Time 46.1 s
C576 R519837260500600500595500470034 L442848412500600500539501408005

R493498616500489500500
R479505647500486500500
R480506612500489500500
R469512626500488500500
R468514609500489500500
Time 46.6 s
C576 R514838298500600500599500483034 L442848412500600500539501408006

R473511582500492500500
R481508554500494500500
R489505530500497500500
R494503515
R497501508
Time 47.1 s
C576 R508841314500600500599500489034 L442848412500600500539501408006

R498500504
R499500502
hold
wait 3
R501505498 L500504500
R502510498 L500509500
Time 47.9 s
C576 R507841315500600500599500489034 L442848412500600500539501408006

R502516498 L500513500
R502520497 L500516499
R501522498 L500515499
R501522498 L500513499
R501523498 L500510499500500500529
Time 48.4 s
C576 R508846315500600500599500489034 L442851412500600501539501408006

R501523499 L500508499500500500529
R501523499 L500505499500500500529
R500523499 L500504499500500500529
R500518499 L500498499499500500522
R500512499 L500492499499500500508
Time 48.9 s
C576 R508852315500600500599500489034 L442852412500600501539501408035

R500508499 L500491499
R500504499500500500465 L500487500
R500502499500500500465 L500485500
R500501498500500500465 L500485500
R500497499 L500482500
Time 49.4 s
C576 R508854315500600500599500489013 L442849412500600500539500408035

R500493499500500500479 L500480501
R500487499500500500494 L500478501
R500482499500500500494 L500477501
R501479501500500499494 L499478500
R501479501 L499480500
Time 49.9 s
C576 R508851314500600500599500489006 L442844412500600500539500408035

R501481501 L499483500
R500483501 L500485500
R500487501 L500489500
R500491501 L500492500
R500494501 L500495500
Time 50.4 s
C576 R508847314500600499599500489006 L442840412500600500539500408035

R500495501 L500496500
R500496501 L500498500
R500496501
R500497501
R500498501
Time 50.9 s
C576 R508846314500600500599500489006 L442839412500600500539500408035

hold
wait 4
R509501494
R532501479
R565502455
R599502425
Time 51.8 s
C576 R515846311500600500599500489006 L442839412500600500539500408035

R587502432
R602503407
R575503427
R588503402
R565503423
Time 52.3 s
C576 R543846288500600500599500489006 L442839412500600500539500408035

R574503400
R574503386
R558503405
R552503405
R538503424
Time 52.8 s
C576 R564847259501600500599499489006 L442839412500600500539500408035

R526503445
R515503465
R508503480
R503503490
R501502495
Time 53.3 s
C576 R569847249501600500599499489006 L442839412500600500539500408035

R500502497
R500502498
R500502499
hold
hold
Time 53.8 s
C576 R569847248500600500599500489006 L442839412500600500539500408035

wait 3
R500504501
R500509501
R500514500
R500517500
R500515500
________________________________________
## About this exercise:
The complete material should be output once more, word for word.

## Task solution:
Time 46.1 s
C576 R519837260500600500595500470034 L442848412500600500539501408005

R493498616500489500500
R479505647500486500500
R480506612500489500500
R469512626500488500500
R468514609500489500500
Time 46.6 s
C576 R514838298500600500599500483034 L442848412500600500539501408006

R473511582500492500500
R481508554500494500500
R489505530500497500500
R494503515
R497501508
Time 47.1 s
C576 R508841314500600500599500489034 L442848412500600500539501408006

R498500504
R499500502
hold
wait 3
R501505498 L500504500
R502510498 L500509500
Time 47.9 s
C576 R507841315500600500599500489034 L442848412500600500539501408006

R502516498 L500513500
R502520497 L500516499
R501522498 L500515499
R501522498 L500513499
R501523498 L500510499500500500529
Time 48.4 s
C576 R508846315500600500599500489034 L442851412500600501539501408006

R501523499 L500508499500500500529
R501523499 L500505499500500500529
R500523499 L500504499500500500529
R500518499 L500498499499500500522
R500512499 L500492499499500500508
Time 48.9 s
C576 R508852315500600500599500489034 L442852412500600501539501408035

R500508499 L500491499
R500504499500500500465 L500487500
R500502499500500500465 L500485500
R500501498500500500465 L500485500
R500497499 L500482500
Time 49.4 s
C576 R508854315500600500599500489013 L442849412500600500539500408035

R500493499500500500479 L500480501
R500487499500500500494 L500478501
R500482499500500500494 L500477501
R501479501500500499494 L499478500
R501479501 L499480500
Time 49.9 s
C576 R508851314500600500599500489006 L442844412500600500539500408035

R501481501 L499483500
R500483501 L500485500
R500487501 L500489500
R500491501 L500492500
R500494501 L500495500
Time 50.4 s
C576 R508847314500600499599500489006 L442840412500600500539500408035

R500495501 L500496500
R500496501 L500498500
R500496501
R500497501
R500498501
Time 50.9 s
C576 R508846314500600500599500489006 L442839412500600500539500408035

hold
wait 4
R509501494
R532501479
R565502455
R599502425
Time 51.8 s
C576 R515846311500600500599500489006 L442839412500600500539500408035

R587502432
R602503407
R575503427
R588503402
R565503423
Time 52.3 s
C576 R543846288500600500599500489006 L442839412500600500539500408035

R574503400
R574503386
R558503405
R552503405
R538503424
Time 52.8 s
C576 R564847259501600500599499489006 L442839412500600500539500408035

R526503445
R515503465
R508503480
R503503490
R501502495
Time 53.3 s
C576 R569847249501600500599499489006 L442839412500600500539500408035

R500502497
R500502498
R500502499
hold
hold
Time 53.8 s
C576 R569847248500600500599500489006 L442839412500600500539500408035

wait 3
R500504501
R500509501
R500514500
R500517500
R500515500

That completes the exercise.